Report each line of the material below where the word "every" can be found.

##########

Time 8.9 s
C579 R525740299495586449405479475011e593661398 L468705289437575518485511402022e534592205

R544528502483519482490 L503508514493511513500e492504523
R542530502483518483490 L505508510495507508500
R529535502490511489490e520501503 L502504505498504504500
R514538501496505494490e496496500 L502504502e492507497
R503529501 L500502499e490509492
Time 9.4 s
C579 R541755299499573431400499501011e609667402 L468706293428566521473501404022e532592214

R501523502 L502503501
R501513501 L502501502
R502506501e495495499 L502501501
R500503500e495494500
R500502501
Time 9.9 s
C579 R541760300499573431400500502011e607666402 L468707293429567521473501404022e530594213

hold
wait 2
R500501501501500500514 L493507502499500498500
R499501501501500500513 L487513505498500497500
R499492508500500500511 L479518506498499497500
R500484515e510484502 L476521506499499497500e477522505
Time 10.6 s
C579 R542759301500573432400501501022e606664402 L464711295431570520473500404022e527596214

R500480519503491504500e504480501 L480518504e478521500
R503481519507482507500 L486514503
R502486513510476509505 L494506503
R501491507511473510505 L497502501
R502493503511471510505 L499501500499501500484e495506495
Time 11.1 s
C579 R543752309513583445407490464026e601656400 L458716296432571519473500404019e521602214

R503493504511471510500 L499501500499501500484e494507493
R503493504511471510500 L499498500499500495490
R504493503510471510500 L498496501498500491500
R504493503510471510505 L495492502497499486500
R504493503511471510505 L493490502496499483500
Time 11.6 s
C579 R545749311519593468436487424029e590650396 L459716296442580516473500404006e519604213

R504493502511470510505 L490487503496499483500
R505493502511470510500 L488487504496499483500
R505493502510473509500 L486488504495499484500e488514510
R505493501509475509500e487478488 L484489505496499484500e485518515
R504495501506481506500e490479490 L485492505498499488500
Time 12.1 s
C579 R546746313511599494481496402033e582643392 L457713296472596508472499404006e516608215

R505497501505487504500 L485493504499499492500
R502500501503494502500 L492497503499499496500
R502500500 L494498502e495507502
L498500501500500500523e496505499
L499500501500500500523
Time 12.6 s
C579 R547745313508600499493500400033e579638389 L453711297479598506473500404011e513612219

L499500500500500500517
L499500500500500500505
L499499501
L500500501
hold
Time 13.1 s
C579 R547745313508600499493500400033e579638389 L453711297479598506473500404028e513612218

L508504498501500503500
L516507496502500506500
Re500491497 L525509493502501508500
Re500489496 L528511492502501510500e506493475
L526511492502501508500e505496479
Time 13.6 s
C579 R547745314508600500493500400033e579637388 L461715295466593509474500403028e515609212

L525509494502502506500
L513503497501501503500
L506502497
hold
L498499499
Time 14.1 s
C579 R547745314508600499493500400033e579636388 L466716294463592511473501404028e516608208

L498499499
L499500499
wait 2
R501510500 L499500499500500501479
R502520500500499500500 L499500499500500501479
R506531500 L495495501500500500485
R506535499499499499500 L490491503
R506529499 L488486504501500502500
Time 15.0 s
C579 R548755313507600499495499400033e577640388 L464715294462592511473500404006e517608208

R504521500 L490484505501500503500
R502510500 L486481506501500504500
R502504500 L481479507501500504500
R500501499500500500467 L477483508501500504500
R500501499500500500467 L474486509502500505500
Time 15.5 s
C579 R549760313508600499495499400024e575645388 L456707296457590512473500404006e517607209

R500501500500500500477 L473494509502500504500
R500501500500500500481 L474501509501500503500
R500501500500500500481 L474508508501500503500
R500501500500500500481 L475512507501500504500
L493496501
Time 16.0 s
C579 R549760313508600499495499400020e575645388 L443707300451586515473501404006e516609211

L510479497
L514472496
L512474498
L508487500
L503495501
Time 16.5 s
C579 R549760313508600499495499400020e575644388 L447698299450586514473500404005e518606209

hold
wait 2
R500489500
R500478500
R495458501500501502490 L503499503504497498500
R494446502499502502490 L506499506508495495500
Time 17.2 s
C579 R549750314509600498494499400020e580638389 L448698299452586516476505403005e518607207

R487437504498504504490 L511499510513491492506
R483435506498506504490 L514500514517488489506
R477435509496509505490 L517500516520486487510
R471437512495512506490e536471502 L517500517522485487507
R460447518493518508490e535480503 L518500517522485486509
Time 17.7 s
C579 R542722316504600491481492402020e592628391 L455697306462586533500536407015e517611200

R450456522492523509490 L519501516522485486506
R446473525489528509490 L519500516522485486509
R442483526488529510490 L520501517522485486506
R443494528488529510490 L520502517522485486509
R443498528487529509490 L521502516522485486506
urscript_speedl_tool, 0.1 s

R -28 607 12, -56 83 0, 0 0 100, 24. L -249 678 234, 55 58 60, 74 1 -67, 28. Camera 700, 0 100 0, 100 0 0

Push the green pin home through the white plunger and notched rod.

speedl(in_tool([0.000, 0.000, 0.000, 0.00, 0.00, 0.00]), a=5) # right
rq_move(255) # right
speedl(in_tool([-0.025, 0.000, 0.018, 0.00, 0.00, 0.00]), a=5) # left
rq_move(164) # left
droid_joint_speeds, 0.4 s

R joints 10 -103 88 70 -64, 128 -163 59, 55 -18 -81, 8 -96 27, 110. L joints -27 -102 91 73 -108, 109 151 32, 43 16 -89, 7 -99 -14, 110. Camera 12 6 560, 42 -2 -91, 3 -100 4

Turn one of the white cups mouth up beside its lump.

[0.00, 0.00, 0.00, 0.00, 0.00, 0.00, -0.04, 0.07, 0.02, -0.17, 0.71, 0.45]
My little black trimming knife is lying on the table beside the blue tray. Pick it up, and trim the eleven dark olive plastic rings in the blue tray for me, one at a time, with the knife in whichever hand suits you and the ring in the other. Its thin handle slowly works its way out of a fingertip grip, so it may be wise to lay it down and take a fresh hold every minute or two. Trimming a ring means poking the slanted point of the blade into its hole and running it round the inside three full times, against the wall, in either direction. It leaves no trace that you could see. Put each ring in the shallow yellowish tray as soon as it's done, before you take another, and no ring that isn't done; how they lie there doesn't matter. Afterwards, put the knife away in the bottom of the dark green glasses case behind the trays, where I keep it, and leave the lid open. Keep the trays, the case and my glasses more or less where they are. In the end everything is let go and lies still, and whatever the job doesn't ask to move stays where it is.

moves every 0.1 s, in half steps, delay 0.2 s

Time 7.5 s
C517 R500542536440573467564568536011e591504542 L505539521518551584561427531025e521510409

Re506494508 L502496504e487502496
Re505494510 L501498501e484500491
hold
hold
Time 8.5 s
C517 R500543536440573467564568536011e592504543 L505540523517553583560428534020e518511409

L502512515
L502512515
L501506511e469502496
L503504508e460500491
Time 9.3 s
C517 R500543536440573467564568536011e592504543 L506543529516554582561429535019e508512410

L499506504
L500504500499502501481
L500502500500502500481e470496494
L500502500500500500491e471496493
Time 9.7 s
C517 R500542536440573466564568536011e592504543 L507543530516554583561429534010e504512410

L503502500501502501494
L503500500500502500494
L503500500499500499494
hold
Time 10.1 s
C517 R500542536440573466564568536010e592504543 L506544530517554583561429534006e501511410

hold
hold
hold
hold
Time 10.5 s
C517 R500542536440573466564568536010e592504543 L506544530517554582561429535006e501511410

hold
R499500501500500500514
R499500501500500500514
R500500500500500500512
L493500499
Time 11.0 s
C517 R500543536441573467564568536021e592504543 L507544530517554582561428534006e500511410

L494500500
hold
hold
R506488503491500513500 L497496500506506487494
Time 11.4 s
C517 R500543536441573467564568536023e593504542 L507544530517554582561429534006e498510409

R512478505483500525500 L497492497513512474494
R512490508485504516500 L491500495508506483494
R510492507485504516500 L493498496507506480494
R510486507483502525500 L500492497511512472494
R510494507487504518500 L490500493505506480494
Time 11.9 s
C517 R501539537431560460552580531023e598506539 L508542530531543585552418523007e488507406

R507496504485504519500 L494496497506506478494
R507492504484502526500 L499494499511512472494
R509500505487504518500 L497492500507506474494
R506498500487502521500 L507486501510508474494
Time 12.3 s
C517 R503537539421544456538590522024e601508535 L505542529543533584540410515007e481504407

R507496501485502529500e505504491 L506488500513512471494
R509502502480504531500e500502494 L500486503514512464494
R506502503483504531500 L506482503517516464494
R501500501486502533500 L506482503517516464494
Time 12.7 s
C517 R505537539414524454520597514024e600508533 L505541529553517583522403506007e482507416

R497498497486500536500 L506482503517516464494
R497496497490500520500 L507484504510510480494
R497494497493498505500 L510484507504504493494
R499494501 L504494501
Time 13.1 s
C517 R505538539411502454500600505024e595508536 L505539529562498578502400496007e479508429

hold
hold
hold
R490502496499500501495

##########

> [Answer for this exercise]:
My little black trimming knife is lying on the table beside the blue tray. Pick it up, and trim the eleven dark olive plastic rings in the blue tray for me, one at a time, with the knife in whichever hand suits you and the ring in the other. Its thin handle slowly works its way out of a fingertip grip, so it may be wise to lay it down and take a fresh hold every minute or two. Trimming a ring means poking the slanted point of the blade into its hole and running it round the inside three full times, against the wall, in either direction. It leaves no trace that you could see. Put each ring in the shallow yellowish tray as soon as it's done, before you take another, and no ring that isn't done; how they lie there doesn't matter. Afterwards, put the knife away in the bottom of the dark green glasses case behind the trays, where I keep it, and leave the lid open. Keep the trays, the case and my glasses more or less where they are. In the end everything is let go and lies still, and whatever the job doesn't ask to move stays where it is.
moves every 0.1 s, in half steps, delay 0.2 s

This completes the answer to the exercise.